The moonlet rolled around, revealing the oceanic marble of Q-27, dotted with paradisaical little islands. The Daragon was down there, underwater, but apart from that ship and this one and the comm/monitor station, this system had nothing of technological worth. Nothing, specifically, that could be used to evacuate a world on short notice if necessary, especially when that world had never so much as seen a ship.

No, if there were solutions to be found, they weren't here. He could fill this system -- an insignificant little dot in wild space -- with defense stations and all kinds of lethal assets. He could use this Moross comm station for its original purpose and invoke the deals he'd once made with living gods. He could load Q-27 with guns that made a mockery of command ship shields or circumvented them entirely. He could call in favors and make trades at high levels, build someone a new hyperlane in exchange for a fleet.

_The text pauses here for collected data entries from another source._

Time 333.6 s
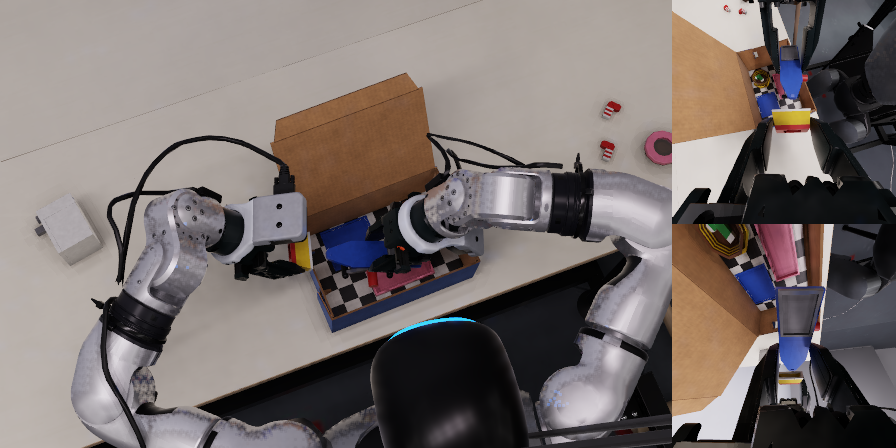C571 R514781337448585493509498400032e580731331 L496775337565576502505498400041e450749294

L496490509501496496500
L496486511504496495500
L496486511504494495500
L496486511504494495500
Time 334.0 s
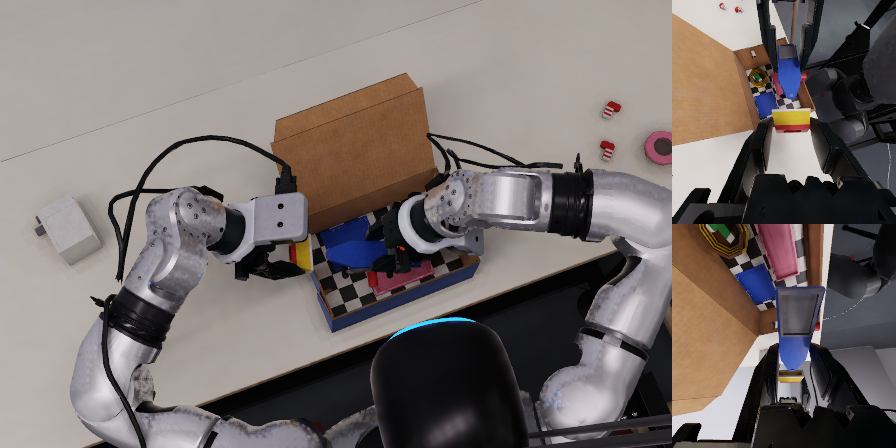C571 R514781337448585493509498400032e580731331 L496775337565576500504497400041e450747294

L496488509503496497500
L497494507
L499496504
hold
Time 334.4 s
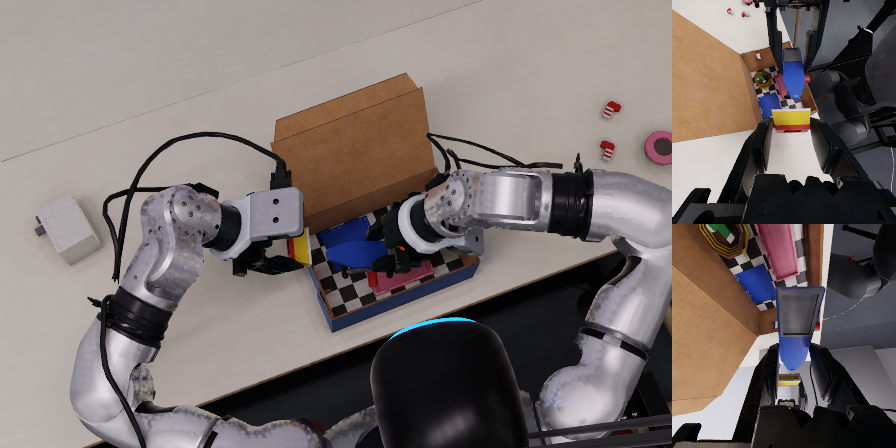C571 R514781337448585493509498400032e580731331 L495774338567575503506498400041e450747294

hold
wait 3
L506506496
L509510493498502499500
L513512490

All of which could easily draw attention here, not to mention compromise the innocence of Q-27's people. Whatever he did, it had to seem to be for other reasons. They couldn't so much as guess he was protecting his home, these Covenant people. He'd spent enough time exploring and defending this territory for the Omega Protectorate; he could trade on that, maybe, for deniability. Or he could sign on with the Galactic Alliance, the obvious rivals, the kind of government he'd always backed. But dusting off his uniforms or getting another one -- that wasn't a life he could live anymore, not without a powerful itch and a lot more time with Alna.

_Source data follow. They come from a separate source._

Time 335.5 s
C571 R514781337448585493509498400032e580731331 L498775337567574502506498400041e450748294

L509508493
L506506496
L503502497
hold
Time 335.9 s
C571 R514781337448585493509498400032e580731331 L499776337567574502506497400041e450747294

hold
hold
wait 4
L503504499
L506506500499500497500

The Covenant had to die, but he would need to be seriously careful. Subtle, even, if he was capable of that.

Jorus stood there in the moondust, feeling the starlanes in his mind's eye, and wished he'd made more time. Been less selfish, less spastic, less bound by the tension between taking and rejecting responsibility. It was, it seemed, time to take again.
 
The existing early-warning hypersensor would do, he decided. It was reliable tech, he'd installed it himself, and all the diagnostics looked good. You would also need to stumble over the actual star system to find it, and that put it head and shoulders above his earlier plan of seeding deep space with comparable gear. People could find those. It had been known to happen. So long as he kept his operations within a few tens of thousands of light-years, the sensor would give him enough notice to get back long before any traveler realized this part of the system might be of interest.

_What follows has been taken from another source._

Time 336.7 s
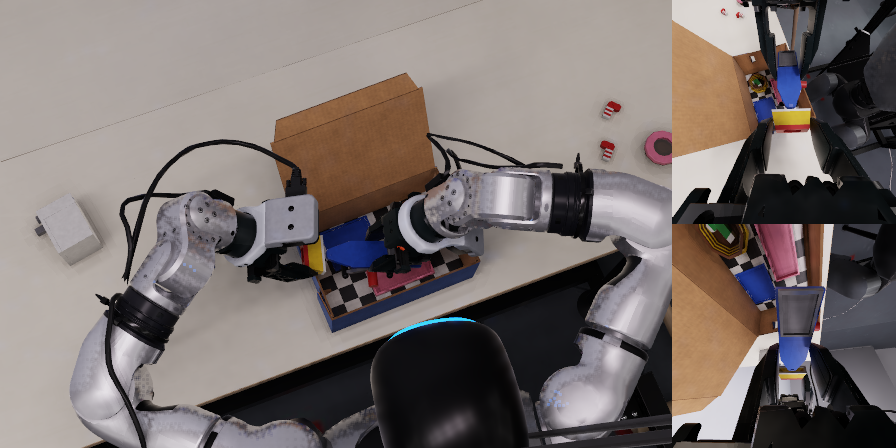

It wasn't as cut-and-dried as a defined radius, though. 'As the crow flies' was less relevant in FTL travel than at sublight or on land. You could spend a lifetime trying to cross the galaxy with praedia and local two-system connections, or you could hop on the Hydian and cross from rim to rim faster than liquor turned into regret. The Rimma and the Corellian Run weren't especially close, but they extended his operational range massively. He'd pondered the numbers many times over the years -- how far away he could go and still get back in time. The absolute maximum would be something like Hoth, two switchbacks and a detour away down good roads. Nothing as far as the Inner Rim, for sure. Nothing too far down the Death Wind; certainly not the Mara Corridor. The super-hyperlane he and Alna had built together was just too long a jaunt, no matter how well he knew it.